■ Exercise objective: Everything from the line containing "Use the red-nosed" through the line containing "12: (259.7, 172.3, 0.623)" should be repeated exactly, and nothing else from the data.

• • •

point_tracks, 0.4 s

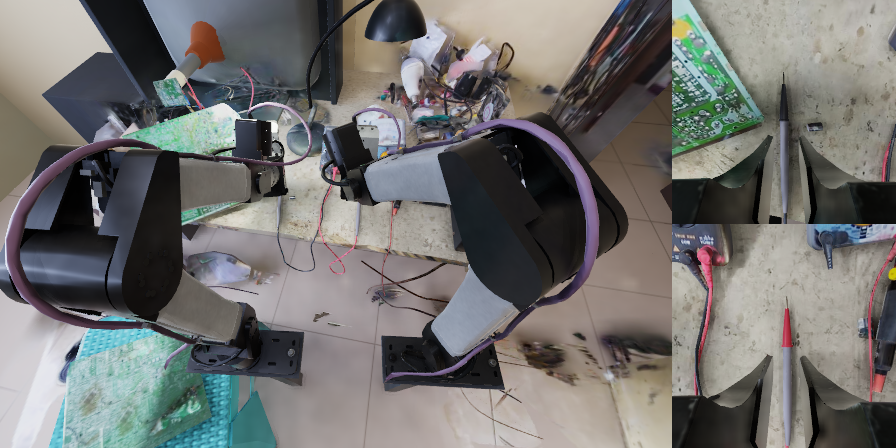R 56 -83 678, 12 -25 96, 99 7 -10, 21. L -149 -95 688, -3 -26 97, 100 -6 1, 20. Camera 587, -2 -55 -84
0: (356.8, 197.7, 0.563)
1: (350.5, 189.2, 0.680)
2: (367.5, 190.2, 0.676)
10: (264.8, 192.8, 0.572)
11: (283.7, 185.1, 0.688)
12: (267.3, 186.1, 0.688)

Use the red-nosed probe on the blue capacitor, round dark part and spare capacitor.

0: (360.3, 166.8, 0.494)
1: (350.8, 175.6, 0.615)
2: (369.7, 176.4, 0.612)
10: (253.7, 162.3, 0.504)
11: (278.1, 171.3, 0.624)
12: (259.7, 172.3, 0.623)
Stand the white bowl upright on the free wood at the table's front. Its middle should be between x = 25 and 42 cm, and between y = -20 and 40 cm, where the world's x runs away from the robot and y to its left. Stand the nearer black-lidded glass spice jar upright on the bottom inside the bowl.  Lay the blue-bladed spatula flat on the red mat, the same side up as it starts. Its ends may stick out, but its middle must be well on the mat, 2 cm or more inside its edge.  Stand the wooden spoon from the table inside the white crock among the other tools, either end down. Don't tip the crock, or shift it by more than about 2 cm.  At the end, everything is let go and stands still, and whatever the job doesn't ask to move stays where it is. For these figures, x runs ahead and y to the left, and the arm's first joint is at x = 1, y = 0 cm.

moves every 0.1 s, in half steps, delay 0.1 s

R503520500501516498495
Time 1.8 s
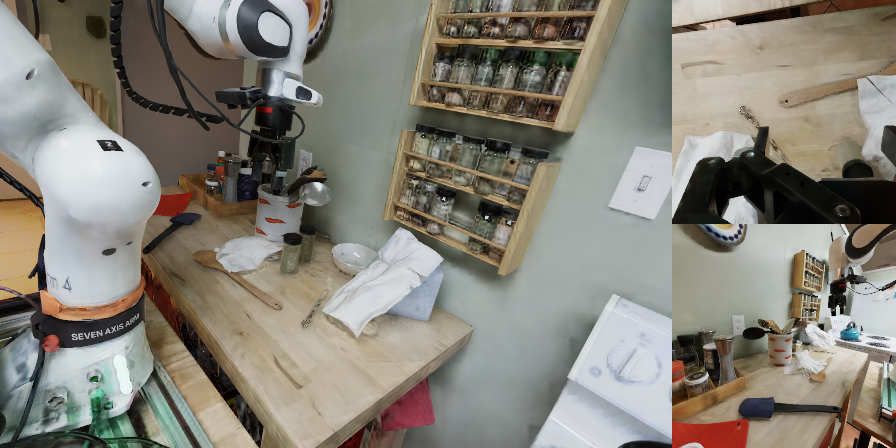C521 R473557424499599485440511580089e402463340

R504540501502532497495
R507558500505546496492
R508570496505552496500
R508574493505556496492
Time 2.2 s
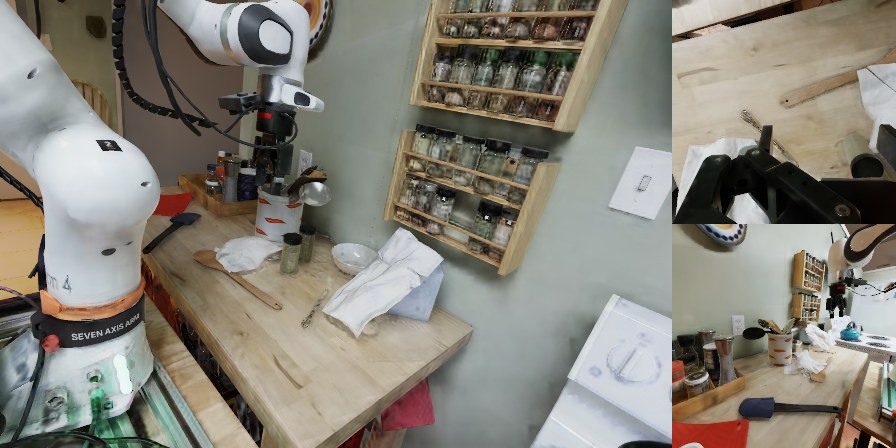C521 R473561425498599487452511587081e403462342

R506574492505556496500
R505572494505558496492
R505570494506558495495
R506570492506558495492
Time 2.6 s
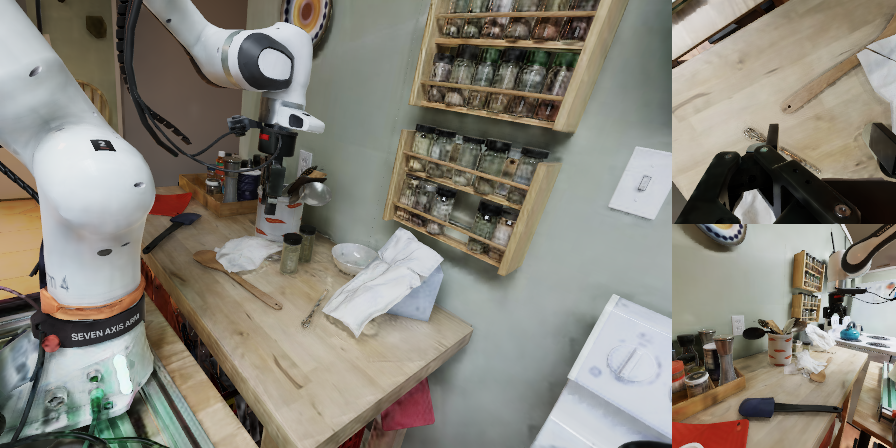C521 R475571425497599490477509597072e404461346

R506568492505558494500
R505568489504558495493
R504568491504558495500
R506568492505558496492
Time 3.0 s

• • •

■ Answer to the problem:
Use the red-nosed probe on the blue capacitor, round dark part and spare capacitor.

0: (360.3, 166.8, 0.494)
1: (350.8, 175.6, 0.615)
2: (369.7, 176.4, 0.612)
10: (253.7, 162.3, 0.504)
11: (278.1, 171.3, 0.624)
12: (259.7, 172.3, 0.623)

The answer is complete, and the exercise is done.